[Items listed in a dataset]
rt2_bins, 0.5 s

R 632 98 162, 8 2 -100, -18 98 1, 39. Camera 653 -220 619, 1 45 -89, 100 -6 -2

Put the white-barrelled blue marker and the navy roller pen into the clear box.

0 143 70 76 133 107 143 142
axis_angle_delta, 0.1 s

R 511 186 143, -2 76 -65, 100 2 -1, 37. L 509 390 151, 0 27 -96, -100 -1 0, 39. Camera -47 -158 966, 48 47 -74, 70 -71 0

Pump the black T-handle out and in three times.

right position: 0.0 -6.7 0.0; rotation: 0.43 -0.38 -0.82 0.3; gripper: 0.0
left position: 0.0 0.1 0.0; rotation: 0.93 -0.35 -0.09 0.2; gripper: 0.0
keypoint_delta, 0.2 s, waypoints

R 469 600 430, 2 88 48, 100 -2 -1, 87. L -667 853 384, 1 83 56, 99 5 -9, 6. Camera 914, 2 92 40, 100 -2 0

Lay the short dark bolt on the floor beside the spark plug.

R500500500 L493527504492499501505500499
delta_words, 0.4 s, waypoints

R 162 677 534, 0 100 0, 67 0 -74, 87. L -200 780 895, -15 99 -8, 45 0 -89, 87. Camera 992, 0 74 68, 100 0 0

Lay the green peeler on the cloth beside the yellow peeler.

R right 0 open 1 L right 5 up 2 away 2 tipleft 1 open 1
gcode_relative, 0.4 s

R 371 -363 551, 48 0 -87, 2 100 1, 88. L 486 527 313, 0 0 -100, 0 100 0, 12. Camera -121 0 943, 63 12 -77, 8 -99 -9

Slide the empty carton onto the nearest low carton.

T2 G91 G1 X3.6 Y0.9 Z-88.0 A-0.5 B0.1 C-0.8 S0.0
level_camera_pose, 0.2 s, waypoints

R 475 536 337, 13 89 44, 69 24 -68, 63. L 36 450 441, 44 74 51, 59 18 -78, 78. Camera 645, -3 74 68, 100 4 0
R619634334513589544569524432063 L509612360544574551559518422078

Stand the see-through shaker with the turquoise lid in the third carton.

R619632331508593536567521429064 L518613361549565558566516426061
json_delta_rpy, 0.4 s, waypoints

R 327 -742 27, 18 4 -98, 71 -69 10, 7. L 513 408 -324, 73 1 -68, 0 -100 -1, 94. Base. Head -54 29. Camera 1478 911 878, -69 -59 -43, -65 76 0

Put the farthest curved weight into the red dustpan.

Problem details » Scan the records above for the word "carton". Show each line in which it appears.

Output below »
Slide the empty carton onto the nearest low carton.
Stand the see-through shaker with the turquoise lid in the third carton.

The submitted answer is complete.